Monday, December 06, 2004

Authorizing torture

How much more evidence do we need before it becomes undeniable that torture is officially sanctioned by the Bush regime? Clearly, it was a policy decision to encourage torture of prisoners -- nothing else can explain why the Pentagon repeatedly ignored notifications from a wide variety of sources: the Red Cross, the F.B.I., even its own internal auditors. Alberto Gonzalez's musings on how torture could be legally justified were not just abstract exercises, but were (as we would expect from the White House Counsel) justifications for existing policy.

Torture is what the Pentagon wanted, and it's what the Pentagon got. And it's still going on.

People have said, rightly enough, that future one paragraph encyclopedia entries on Bill Clinton will highlight his impeachment and its sordid underpinnings. Historians will no doubt make much of the fact that many Americans seemingly didn't mind Clinton's behavior, with some pointing to how it signified the diminished moralizing fiber of the country.

Likewise, it now seems virtually inevitable that, decades hence, the first lines in potted histories of the Bush regime will mention its sanctioning of torture as a scandal to the core values the country. Likewise, historians will make much of the fact that many Americans seemingly didn't mind the regime's behavior, with some pointing to how it signified the diminished moral fiber of the country.

Remind me, which is the party of "values"? The one that gives torturers a free pass, or the one that gives philanderers a free pass?

3 comments:

Nils said...

Zak, in a word: no. Their lack of resistance makes the Democrats feckless -- accessorites during and after the fact. But they are not the originators and perpetrators of the crimes.

Nils said...

Gonzalez... yes, a typo, now corrected. Thanks, Aaron.

Nils said...

I agree with you, Zak, that the Democrats on the Hill are complicit. But they're not "just as" complicit (your original question). And I don't know of any Democrats who have *actively defended* the Bush regime's support for torture, whereas there are quite a number of Republicans who have.
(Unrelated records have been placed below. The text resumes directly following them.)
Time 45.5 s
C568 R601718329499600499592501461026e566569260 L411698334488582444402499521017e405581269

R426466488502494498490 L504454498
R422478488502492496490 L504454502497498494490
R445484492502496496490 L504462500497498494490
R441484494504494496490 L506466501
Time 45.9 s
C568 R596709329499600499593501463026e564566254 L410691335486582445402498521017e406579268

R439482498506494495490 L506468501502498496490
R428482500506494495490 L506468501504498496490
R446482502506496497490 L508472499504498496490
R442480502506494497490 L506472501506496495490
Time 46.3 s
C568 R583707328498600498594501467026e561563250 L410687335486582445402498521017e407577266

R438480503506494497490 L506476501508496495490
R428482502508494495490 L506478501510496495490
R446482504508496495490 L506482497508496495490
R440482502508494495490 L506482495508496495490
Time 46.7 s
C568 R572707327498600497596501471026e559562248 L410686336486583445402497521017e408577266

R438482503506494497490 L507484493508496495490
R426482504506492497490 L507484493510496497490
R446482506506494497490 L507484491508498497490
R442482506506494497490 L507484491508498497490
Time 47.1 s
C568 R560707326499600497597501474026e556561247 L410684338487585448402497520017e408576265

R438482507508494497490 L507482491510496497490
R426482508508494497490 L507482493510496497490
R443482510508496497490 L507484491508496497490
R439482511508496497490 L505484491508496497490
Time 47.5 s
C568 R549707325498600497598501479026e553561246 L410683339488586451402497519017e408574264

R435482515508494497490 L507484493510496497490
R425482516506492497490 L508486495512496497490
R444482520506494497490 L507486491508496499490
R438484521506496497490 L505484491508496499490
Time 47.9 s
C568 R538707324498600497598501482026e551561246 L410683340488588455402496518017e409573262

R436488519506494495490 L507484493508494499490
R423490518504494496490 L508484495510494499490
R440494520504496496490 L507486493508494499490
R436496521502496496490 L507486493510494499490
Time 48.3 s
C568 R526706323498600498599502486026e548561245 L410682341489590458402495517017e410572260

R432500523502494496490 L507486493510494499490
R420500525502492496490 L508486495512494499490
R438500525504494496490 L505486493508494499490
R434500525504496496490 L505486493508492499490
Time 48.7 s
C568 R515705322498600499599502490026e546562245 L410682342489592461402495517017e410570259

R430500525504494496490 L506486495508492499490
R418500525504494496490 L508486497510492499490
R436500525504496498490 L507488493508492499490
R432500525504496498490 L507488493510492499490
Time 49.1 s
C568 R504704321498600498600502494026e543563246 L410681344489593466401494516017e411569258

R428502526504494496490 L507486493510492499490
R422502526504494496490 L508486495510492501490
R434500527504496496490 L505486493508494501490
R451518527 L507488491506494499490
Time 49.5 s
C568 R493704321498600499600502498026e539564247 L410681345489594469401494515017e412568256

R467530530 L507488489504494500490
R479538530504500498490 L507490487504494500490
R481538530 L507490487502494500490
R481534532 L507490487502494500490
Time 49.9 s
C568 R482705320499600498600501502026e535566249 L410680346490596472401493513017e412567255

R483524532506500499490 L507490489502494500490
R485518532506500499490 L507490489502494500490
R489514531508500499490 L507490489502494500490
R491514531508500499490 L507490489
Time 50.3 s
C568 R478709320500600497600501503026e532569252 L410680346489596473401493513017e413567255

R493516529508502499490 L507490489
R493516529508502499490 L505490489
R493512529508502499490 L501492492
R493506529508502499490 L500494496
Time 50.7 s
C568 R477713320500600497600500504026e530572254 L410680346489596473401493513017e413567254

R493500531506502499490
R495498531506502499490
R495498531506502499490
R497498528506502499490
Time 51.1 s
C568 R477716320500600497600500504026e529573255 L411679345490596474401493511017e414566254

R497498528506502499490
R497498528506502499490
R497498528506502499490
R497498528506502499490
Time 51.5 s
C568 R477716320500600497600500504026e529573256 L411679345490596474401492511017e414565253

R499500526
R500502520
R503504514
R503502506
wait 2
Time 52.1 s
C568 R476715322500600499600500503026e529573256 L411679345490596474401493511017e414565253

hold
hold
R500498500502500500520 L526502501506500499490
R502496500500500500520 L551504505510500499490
There are erros of omission and there are errors of commission; the latter are virtually always worse. And virtually all the errors of commission in the post-9-11 pursuit of terrorists have been commited by Republicans. (This is partly a byproduct of the fact that the Republicans hold power; I buy the argument that the Democrats would have done [and would do] the same if they held power. But the fact is that they don't hold power and therefore they have not had the opportunity to commit the same crimes as the Republicans -- opportunities the Republicans have eagerly seized.)